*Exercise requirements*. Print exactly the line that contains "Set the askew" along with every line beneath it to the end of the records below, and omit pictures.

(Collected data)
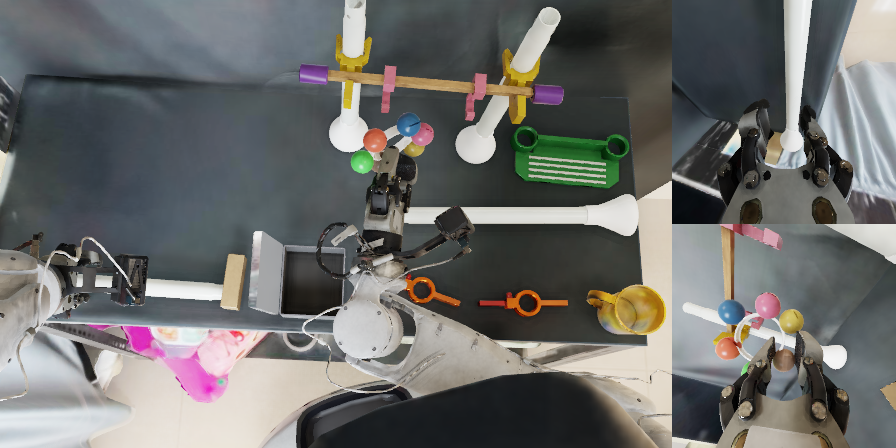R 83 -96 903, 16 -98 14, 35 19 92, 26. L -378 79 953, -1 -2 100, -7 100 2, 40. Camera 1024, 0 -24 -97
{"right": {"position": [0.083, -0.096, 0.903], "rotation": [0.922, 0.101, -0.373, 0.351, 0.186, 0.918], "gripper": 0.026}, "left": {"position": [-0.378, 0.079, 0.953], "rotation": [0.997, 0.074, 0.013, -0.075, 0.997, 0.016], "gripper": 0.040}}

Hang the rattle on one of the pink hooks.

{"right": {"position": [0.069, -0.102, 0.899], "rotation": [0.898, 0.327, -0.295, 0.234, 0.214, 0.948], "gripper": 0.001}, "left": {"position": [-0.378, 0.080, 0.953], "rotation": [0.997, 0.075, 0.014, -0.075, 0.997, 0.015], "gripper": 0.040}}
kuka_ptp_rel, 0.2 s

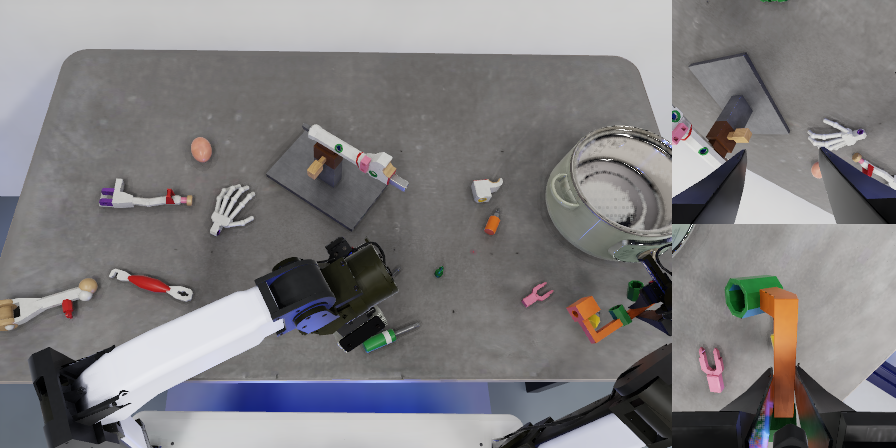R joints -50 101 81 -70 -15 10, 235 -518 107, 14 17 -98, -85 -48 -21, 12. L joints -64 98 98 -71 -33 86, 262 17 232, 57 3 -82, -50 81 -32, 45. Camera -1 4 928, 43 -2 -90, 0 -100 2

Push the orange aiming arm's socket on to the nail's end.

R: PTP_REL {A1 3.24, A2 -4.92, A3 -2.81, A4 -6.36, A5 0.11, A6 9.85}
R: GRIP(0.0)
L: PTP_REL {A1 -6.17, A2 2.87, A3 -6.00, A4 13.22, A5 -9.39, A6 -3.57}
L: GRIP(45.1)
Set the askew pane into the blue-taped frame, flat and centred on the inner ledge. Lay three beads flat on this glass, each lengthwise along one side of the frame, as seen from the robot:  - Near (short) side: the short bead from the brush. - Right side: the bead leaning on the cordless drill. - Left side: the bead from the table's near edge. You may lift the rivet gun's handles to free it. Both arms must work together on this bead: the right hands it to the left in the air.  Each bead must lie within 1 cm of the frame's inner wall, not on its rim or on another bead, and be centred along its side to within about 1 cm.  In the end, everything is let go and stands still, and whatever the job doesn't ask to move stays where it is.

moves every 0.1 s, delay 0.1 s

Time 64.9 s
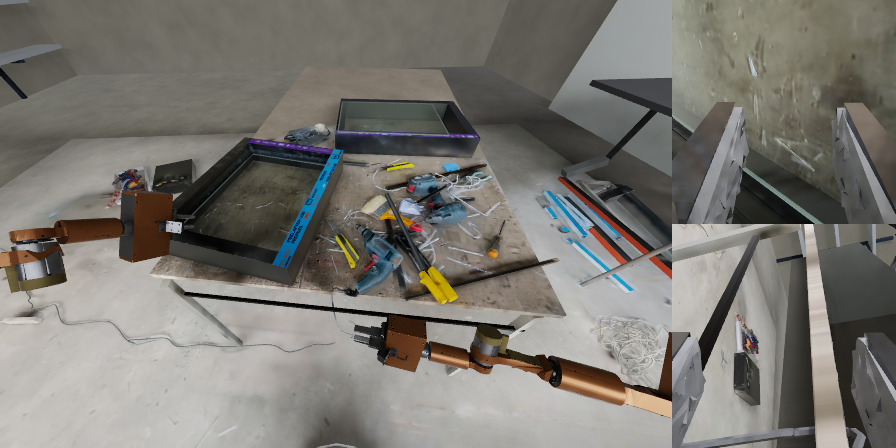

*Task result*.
Set the askew pane into the blue-taped frame, flat and centred on the inner ledge. Lay three beads flat on this glass, each lengthwise along one side of the frame, as seen from the robot:  - Near (short) side: the short bead from the brush. - Right side: the bead leaning on the cordless drill. - Left side: the bead from the table's near edge. You may lift the rivet gun's handles to free it. Both arms must work together on this bead: the right hands it to the left in the air.  Each bead must lie within 1 cm of the frame's inner wall, not on its rim or on another bead, and be centred along its side to within about 1 cm.  In the end, everything is let go and stands still, and whatever the job doesn't ask to move stays where it is.

moves every 0.1 s, delay 0.1 s

Time 64.9 s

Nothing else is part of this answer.